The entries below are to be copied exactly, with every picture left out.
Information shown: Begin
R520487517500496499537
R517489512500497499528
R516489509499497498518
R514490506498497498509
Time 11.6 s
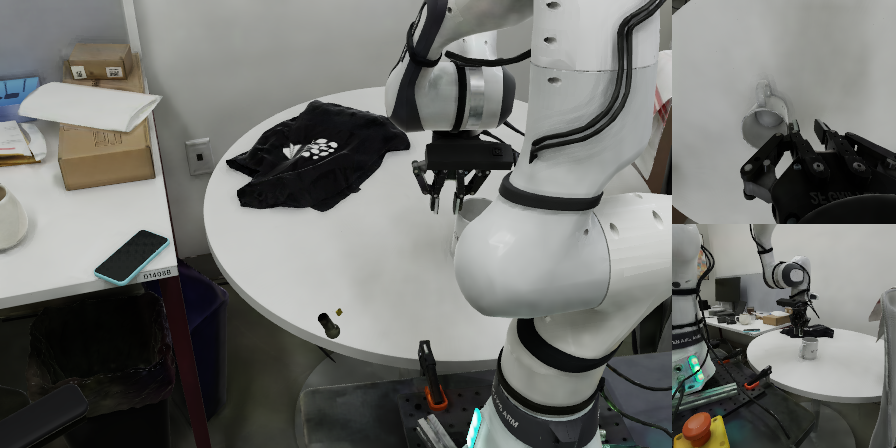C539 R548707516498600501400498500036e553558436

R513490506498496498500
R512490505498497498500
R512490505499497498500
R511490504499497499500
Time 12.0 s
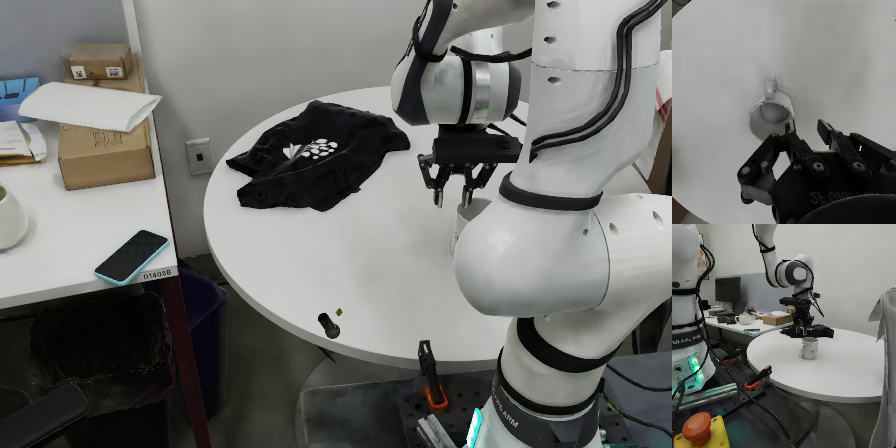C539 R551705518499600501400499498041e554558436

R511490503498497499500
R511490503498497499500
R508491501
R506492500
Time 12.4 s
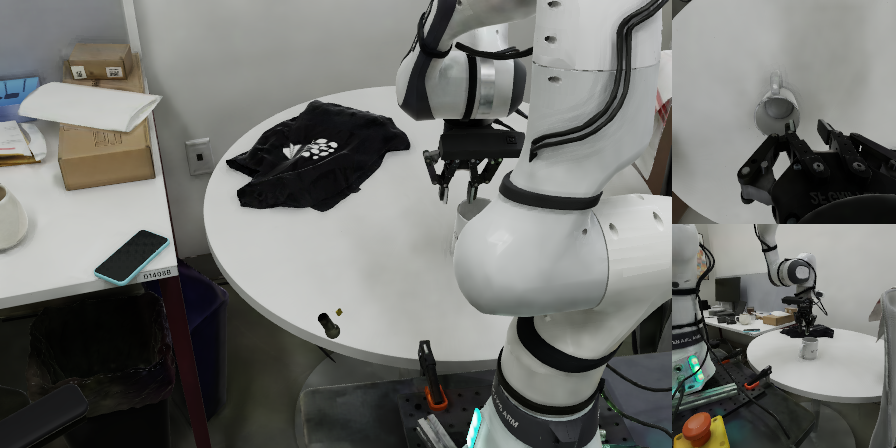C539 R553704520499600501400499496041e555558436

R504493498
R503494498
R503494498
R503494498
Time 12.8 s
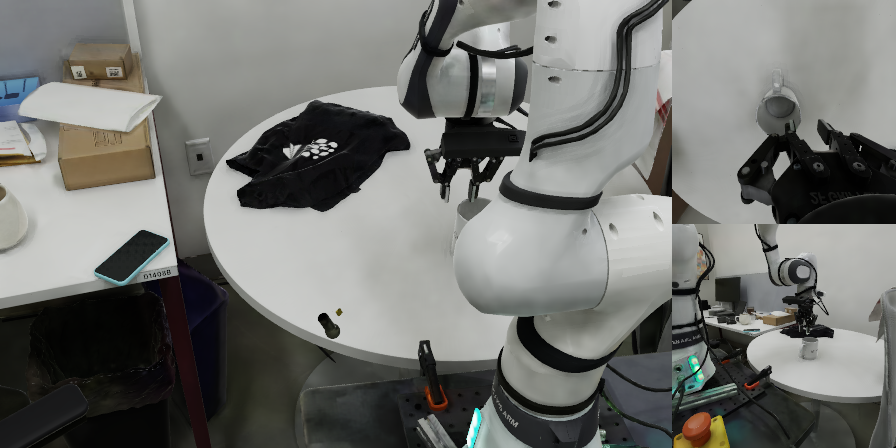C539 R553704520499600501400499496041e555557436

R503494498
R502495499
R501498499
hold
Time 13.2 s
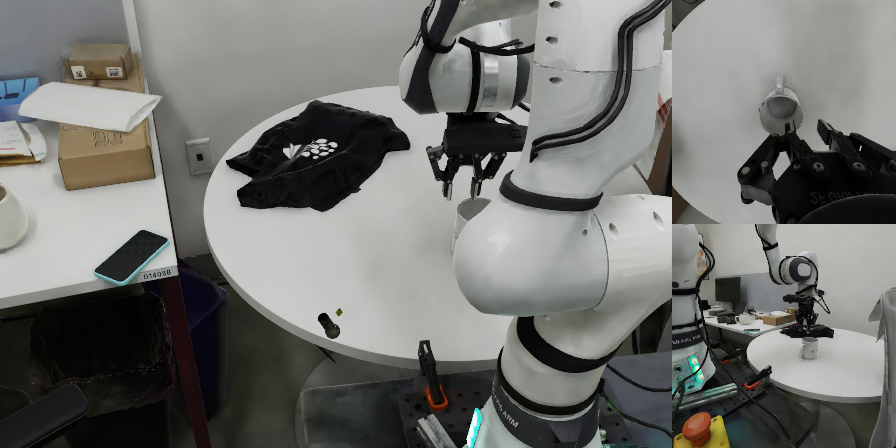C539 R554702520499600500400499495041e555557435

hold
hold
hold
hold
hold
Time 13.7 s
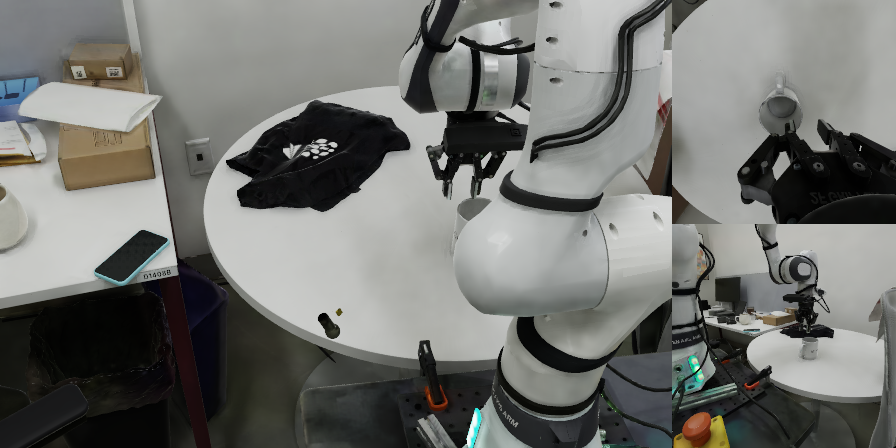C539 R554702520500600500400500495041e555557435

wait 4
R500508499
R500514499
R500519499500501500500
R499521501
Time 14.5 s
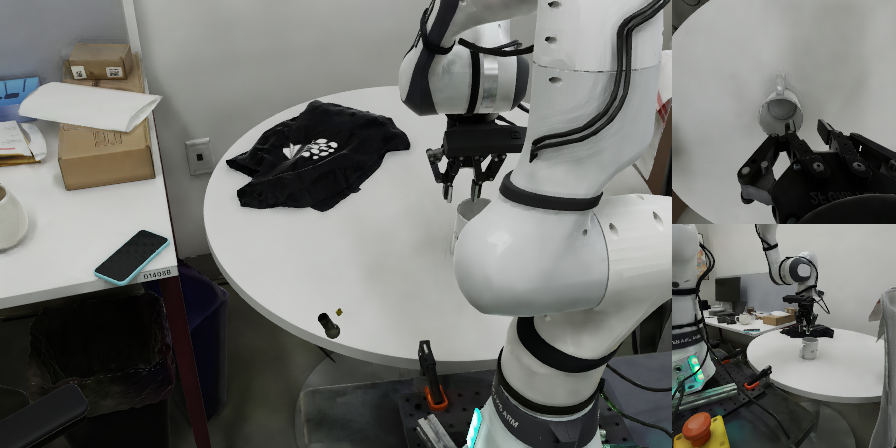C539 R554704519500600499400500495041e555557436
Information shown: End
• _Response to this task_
R520487517500496499537
R517489512500497499528
R516489509499497498518
R514490506498497498509
Time 11.6 s
C539 R548707516498600501400498500036e553558436

R513490506498496498500
R512490505498497498500
R512490505499497498500
R511490504499497499500
Time 12.0 s
C539 R551705518499600501400499498041e554558436

R511490503498497499500
R511490503498497499500
R508491501
R506492500
Time 12.4 s
C539 R553704520499600501400499496041e555558436

R504493498
R503494498
R503494498
R503494498
Time 12.8 s
C539 R553704520499600501400499496041e555557436

R503494498
R502495499
R501498499
hold
Time 13.2 s
C539 R554702520499600500400499495041e555557435

hold
hold
hold
hold
hold
Time 13.7 s
C539 R554702520500600500400500495041e555557435

wait 4
R500508499
R500514499
R500519499500501500500
R499521501
Time 14.5 s
C539 R554704519500600499400500495041e555557436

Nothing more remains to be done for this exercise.